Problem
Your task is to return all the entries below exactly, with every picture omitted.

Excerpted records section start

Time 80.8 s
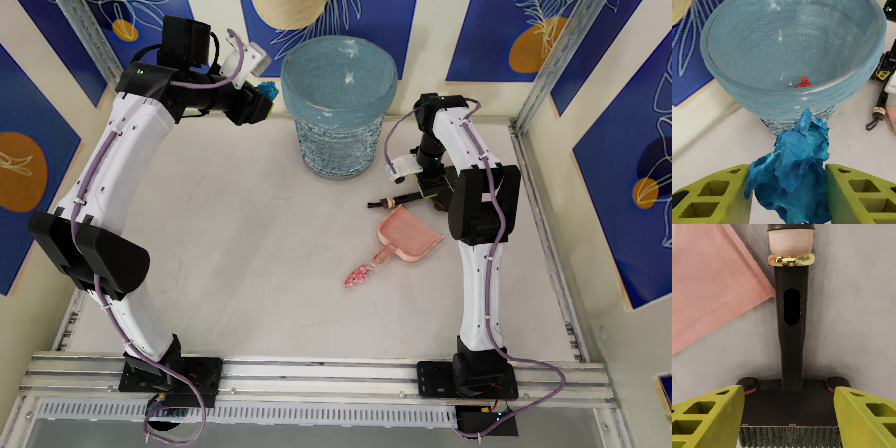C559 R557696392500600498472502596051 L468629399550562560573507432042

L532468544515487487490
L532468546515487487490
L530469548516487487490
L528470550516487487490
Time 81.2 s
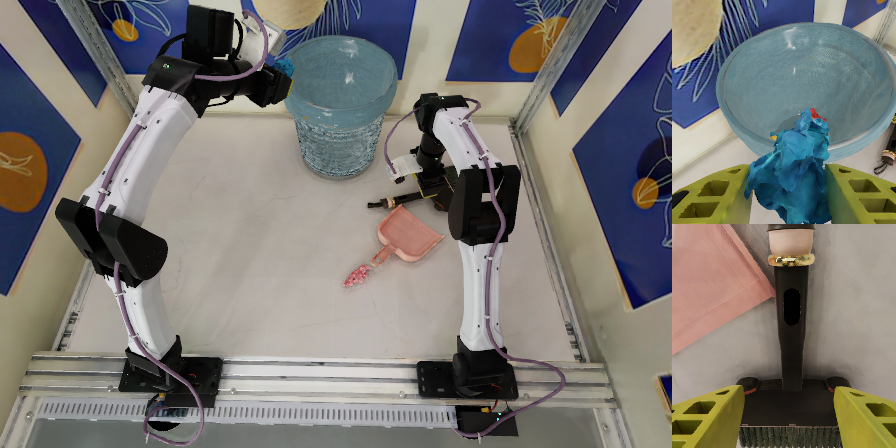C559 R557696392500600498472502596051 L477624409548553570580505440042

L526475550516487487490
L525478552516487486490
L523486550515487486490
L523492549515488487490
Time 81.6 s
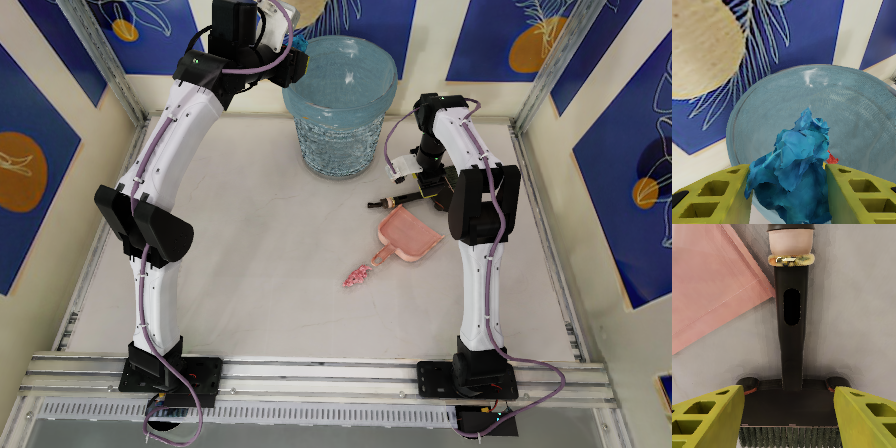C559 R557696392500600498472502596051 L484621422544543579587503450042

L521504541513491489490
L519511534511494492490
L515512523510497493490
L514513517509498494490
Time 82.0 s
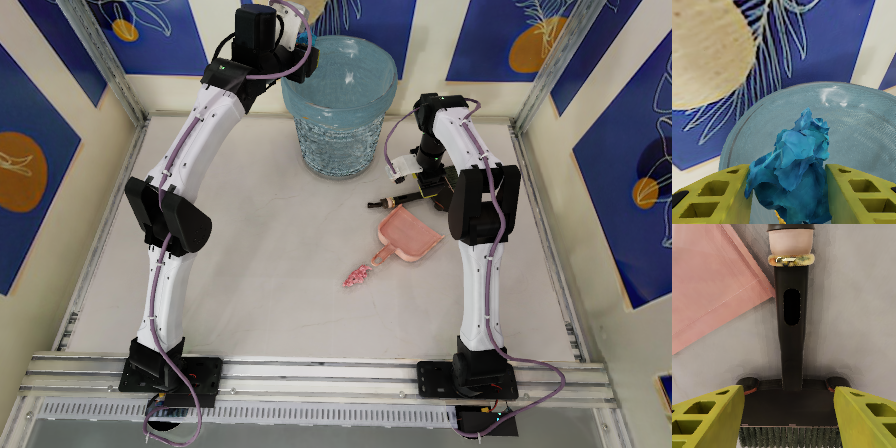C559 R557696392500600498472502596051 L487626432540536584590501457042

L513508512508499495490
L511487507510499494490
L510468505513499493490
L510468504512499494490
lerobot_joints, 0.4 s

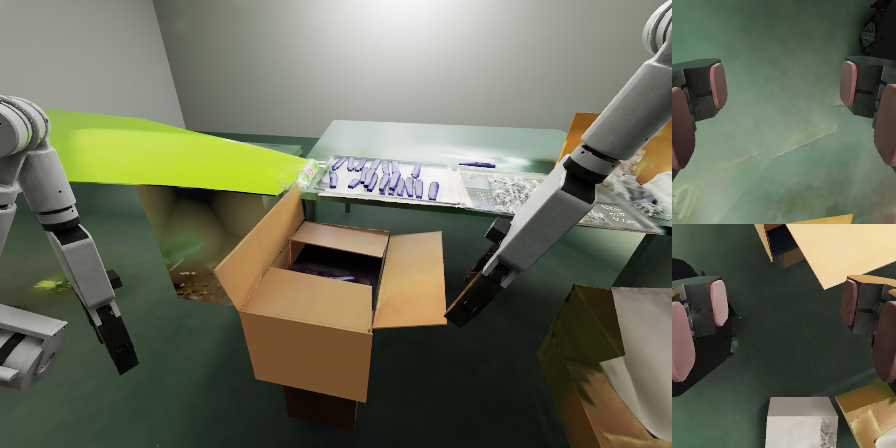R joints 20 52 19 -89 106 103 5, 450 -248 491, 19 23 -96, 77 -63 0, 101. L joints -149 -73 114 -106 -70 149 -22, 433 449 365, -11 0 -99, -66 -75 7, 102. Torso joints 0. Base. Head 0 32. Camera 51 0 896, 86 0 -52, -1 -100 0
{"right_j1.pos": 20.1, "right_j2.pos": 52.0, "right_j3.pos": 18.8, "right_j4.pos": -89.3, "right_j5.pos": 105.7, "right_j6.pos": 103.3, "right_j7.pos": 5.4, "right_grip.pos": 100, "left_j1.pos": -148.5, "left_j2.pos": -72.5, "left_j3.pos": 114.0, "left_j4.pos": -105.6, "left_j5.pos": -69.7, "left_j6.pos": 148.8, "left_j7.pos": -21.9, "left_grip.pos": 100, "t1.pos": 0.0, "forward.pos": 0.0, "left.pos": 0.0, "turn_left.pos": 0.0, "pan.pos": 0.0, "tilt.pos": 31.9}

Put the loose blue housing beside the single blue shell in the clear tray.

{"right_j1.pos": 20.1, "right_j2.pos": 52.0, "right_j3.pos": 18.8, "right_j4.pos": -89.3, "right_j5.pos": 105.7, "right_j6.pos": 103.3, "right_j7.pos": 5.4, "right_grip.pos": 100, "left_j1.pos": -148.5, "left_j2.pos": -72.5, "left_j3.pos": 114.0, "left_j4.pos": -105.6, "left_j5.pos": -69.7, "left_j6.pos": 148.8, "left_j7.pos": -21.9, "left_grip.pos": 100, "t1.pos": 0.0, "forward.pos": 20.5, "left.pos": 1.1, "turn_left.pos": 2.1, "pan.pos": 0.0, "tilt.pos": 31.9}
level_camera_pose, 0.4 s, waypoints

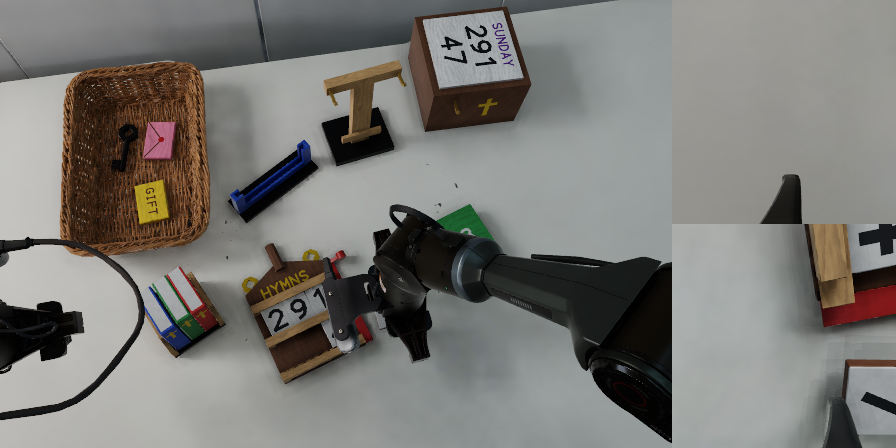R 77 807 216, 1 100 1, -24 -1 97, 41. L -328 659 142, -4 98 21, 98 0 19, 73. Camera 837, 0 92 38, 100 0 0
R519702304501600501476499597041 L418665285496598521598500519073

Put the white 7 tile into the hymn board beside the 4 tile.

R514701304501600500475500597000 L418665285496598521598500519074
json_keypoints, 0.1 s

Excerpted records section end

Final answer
Time 80.8 s
C559 R557696392500600498472502596051 L468629399550562560573507432042

L532468544515487487490
L532468546515487487490
L530469548516487487490
L528470550516487487490
Time 81.2 s
C559 R557696392500600498472502596051 L477624409548553570580505440042

L526475550516487487490
L525478552516487486490
L523486550515487486490
L523492549515488487490
Time 81.6 s
C559 R557696392500600498472502596051 L484621422544543579587503450042

L521504541513491489490
L519511534511494492490
L515512523510497493490
L514513517509498494490
Time 82.0 s
C559 R557696392500600498472502596051 L487626432540536584590501457042

L513508512508499495490
L511487507510499494490
L510468505513499493490
L510468504512499494490
lerobot_joints, 0.4 s

R joints 20 52 19 -89 106 103 5, 450 -248 491, 19 23 -96, 77 -63 0, 101. L joints -149 -73 114 -106 -70 149 -22, 433 449 365, -11 0 -99, -66 -75 7, 102. Torso joints 0. Base. Head 0 32. Camera 51 0 896, 86 0 -52, -1 -100 0
{"right_j1.pos": 20.1, "right_j2.pos": 52.0, "right_j3.pos": 18.8, "right_j4.pos": -89.3, "right_j5.pos": 105.7, "right_j6.pos": 103.3, "right_j7.pos": 5.4, "right_grip.pos": 100, "left_j1.pos": -148.5, "left_j2.pos": -72.5, "left_j3.pos": 114.0, "left_j4.pos": -105.6, "left_j5.pos": -69.7, "left_j6.pos": 148.8, "left_j7.pos": -21.9, "left_grip.pos": 100, "t1.pos": 0.0, "forward.pos": 0.0, "left.pos": 0.0, "turn_left.pos": 0.0, "pan.pos": 0.0, "tilt.pos": 31.9}

Put the loose blue housing beside the single blue shell in the clear tray.

{"right_j1.pos": 20.1, "right_j2.pos": 52.0, "right_j3.pos": 18.8, "right_j4.pos": -89.3, "right_j5.pos": 105.7, "right_j6.pos": 103.3, "right_j7.pos": 5.4, "right_grip.pos": 100, "left_j1.pos": -148.5, "left_j2.pos": -72.5, "left_j3.pos": 114.0, "left_j4.pos": -105.6, "left_j5.pos": -69.7, "left_j6.pos": 148.8, "left_j7.pos": -21.9, "left_grip.pos": 100, "t1.pos": 0.0, "forward.pos": 20.5, "left.pos": 1.1, "turn_left.pos": 2.1, "pan.pos": 0.0, "tilt.pos": 31.9}
level_camera_pose, 0.4 s, waypoints

R 77 807 216, 1 100 1, -24 -1 97, 41. L -328 659 142, -4 98 21, 98 0 19, 73. Camera 837, 0 92 38, 100 0 0
R519702304501600501476499597041 L418665285496598521598500519073

Put the white 7 tile into the hymn board beside the 4 tile.

R514701304501600500475500597000 L418665285496598521598500519074
json_keypoints, 0.1 s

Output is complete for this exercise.